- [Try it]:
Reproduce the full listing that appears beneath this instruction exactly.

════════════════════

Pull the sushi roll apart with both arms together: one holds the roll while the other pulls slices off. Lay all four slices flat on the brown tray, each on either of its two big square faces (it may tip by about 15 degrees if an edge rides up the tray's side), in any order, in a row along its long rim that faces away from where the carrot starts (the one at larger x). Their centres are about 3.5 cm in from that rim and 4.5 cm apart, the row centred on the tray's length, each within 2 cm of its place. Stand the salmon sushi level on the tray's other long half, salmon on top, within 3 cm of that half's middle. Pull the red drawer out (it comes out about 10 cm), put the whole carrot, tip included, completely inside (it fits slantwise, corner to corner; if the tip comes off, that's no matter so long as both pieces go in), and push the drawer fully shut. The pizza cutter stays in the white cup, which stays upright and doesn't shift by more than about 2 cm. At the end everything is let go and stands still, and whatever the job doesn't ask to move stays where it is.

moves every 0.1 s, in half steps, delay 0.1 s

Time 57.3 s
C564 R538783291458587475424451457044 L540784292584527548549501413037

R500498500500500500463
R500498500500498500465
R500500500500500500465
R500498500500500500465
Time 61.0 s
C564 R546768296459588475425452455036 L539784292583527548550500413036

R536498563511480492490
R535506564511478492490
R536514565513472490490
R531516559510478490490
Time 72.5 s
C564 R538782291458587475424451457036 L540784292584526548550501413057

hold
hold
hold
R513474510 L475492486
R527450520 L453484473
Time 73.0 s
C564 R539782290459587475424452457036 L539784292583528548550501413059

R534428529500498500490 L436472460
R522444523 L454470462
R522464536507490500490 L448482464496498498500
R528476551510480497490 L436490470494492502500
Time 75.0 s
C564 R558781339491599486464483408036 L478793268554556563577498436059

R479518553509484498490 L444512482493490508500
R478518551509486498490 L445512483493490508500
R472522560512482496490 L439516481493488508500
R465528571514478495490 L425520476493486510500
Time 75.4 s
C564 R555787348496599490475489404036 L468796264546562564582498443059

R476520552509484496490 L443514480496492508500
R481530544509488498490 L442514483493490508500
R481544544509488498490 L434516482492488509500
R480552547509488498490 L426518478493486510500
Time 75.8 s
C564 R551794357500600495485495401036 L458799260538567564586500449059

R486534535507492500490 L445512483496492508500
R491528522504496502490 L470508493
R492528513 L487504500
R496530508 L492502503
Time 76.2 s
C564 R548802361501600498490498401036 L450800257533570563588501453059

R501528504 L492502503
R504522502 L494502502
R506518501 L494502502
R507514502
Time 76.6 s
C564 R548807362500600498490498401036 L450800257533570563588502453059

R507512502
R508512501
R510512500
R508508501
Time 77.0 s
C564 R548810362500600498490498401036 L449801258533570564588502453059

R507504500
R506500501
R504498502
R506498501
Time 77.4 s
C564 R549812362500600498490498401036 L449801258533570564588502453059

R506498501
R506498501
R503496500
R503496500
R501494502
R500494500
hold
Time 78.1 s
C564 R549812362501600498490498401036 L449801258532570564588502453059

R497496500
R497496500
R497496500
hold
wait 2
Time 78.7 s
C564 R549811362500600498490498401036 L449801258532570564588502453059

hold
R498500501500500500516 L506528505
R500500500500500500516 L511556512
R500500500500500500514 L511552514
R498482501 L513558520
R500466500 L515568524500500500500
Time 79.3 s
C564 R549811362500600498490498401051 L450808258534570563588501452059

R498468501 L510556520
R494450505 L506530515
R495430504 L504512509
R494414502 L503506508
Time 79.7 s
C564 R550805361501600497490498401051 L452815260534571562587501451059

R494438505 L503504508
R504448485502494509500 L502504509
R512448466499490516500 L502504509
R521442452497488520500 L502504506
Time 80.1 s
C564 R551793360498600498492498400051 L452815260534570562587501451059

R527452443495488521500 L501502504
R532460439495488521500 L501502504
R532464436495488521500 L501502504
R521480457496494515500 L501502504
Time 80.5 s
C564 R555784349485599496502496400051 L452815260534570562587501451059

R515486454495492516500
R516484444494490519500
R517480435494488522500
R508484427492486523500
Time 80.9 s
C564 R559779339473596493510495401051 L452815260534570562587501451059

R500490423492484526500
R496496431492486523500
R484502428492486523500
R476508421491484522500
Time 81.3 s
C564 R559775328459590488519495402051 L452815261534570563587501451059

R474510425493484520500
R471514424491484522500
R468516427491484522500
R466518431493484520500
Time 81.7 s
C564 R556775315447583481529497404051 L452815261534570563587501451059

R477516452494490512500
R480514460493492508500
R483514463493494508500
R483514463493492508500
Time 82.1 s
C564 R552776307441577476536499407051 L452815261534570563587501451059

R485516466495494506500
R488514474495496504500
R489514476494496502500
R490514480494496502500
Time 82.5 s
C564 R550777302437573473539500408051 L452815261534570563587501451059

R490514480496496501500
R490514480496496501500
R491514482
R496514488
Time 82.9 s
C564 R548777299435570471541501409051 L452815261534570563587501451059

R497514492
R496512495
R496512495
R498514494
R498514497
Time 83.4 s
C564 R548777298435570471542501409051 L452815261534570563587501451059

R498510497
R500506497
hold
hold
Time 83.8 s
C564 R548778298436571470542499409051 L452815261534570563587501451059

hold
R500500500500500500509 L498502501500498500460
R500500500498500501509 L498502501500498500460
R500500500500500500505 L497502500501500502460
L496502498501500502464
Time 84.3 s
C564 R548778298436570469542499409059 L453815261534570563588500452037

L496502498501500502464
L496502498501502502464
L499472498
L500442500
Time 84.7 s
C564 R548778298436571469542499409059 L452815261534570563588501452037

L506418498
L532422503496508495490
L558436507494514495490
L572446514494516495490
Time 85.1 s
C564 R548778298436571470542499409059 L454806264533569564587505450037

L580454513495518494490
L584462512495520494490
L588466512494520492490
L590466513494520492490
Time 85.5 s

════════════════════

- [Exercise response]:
Pull the sushi roll apart with both arms together: one holds the roll while the other pulls slices off. Lay all four slices flat on the brown tray, each on either of its two big square faces (it may tip by about 15 degrees if an edge rides up the tray's side), in any order, in a row along its long rim that faces away from where the carrot starts (the one at larger x). Their centres are about 3.5 cm in from that rim and 4.5 cm apart, the row centred on the tray's length, each within 2 cm of its place. Stand the salmon sushi level on the tray's other long half, salmon on top, within 3 cm of that half's middle. Pull the red drawer out (it comes out about 10 cm), put the whole carrot, tip included, completely inside (it fits slantwise, corner to corner; if the tip comes off, that's no matter so long as both pieces go in), and push the drawer fully shut. The pizza cutter stays in the white cup, which stays upright and doesn't shift by more than about 2 cm. At the end everything is let go and stands still, and whatever the job doesn't ask to move stays where it is.

moves every 0.1 s, in half steps, delay 0.1 s

Time 57.3 s
C564 R538783291458587475424451457044 L540784292584527548549501413037

R500498500500500500463
R500498500500498500465
R500500500500500500465
R500498500500500500465
Time 61.0 s
C564 R546768296459588475425452455036 L539784292583527548550500413036

R536498563511480492490
R535506564511478492490
R536514565513472490490
R531516559510478490490
Time 72.5 s
C564 R538782291458587475424451457036 L540784292584526548550501413057

hold
hold
hold
R513474510 L475492486
R527450520 L453484473
Time 73.0 s
C564 R539782290459587475424452457036 L539784292583528548550501413059

R534428529500498500490 L436472460
R522444523 L454470462
R522464536507490500490 L448482464496498498500
R528476551510480497490 L436490470494492502500
Time 75.0 s
C564 R558781339491599486464483408036 L478793268554556563577498436059

R479518553509484498490 L444512482493490508500
R478518551509486498490 L445512483493490508500
R472522560512482496490 L439516481493488508500
R465528571514478495490 L425520476493486510500
Time 75.4 s
C564 R555787348496599490475489404036 L468796264546562564582498443059

R476520552509484496490 L443514480496492508500
R481530544509488498490 L442514483493490508500
R481544544509488498490 L434516482492488509500
R480552547509488498490 L426518478493486510500
Time 75.8 s
C564 R551794357500600495485495401036 L458799260538567564586500449059

R486534535507492500490 L445512483496492508500
R491528522504496502490 L470508493
R492528513 L487504500
R496530508 L492502503
Time 76.2 s
C564 R548802361501600498490498401036 L450800257533570563588501453059

R501528504 L492502503
R504522502 L494502502
R506518501 L494502502
R507514502
Time 76.6 s
C564 R548807362500600498490498401036 L450800257533570563588502453059

R507512502
R508512501
R510512500
R508508501
Time 77.0 s
C564 R548810362500600498490498401036 L449801258533570564588502453059

R507504500
R506500501
R504498502
R506498501
Time 77.4 s
C564 R549812362500600498490498401036 L449801258533570564588502453059

R506498501
R506498501
R503496500
R503496500
R501494502
R500494500
hold
Time 78.1 s
C564 R549812362501600498490498401036 L449801258532570564588502453059

R497496500
R497496500
R497496500
hold
wait 2
Time 78.7 s
C564 R549811362500600498490498401036 L449801258532570564588502453059

hold
R498500501500500500516 L506528505
R500500500500500500516 L511556512
R500500500500500500514 L511552514
R498482501 L513558520
R500466500 L515568524500500500500
Time 79.3 s
C564 R549811362500600498490498401051 L450808258534570563588501452059

R498468501 L510556520
R494450505 L506530515
R495430504 L504512509
R494414502 L503506508
Time 79.7 s
C564 R550805361501600497490498401051 L452815260534571562587501451059

R494438505 L503504508
R504448485502494509500 L502504509
R512448466499490516500 L502504509
R521442452497488520500 L502504506
Time 80.1 s
C564 R551793360498600498492498400051 L452815260534570562587501451059

R527452443495488521500 L501502504
R532460439495488521500 L501502504
R532464436495488521500 L501502504
R521480457496494515500 L501502504
Time 80.5 s
C564 R555784349485599496502496400051 L452815260534570562587501451059

R515486454495492516500
R516484444494490519500
R517480435494488522500
R508484427492486523500
Time 80.9 s
C564 R559779339473596493510495401051 L452815260534570562587501451059

R500490423492484526500
R496496431492486523500
R484502428492486523500
R476508421491484522500
Time 81.3 s
C564 R559775328459590488519495402051 L452815261534570563587501451059

R474510425493484520500
R471514424491484522500
R468516427491484522500
R466518431493484520500
Time 81.7 s
C564 R556775315447583481529497404051 L452815261534570563587501451059

R477516452494490512500
R480514460493492508500
R483514463493494508500
R483514463493492508500
Time 82.1 s
C564 R552776307441577476536499407051 L452815261534570563587501451059

R485516466495494506500
R488514474495496504500
R489514476494496502500
R490514480494496502500
Time 82.5 s
C564 R550777302437573473539500408051 L452815261534570563587501451059

R490514480496496501500
R490514480496496501500
R491514482
R496514488
Time 82.9 s
C564 R548777299435570471541501409051 L452815261534570563587501451059

R497514492
R496512495
R496512495
R498514494
R498514497
Time 83.4 s
C564 R548777298435570471542501409051 L452815261534570563587501451059

R498510497
R500506497
hold
hold
Time 83.8 s
C564 R548778298436571470542499409051 L452815261534570563587501451059

hold
R500500500500500500509 L498502501500498500460
R500500500498500501509 L498502501500498500460
R500500500500500500505 L497502500501500502460
L496502498501500502464
Time 84.3 s
C564 R548778298436570469542499409059 L453815261534570563588500452037

L496502498501500502464
L496502498501502502464
L499472498
L500442500
Time 84.7 s
C564 R548778298436571469542499409059 L452815261534570563588501452037

L506418498
L532422503496508495490
L558436507494514495490
L572446514494516495490
Time 85.1 s
C564 R548778298436571470542499409059 L454806264533569564587505450037

L580454513495518494490
L584462512495520494490
L588466512494520492490
L590466513494520492490
Time 85.5 s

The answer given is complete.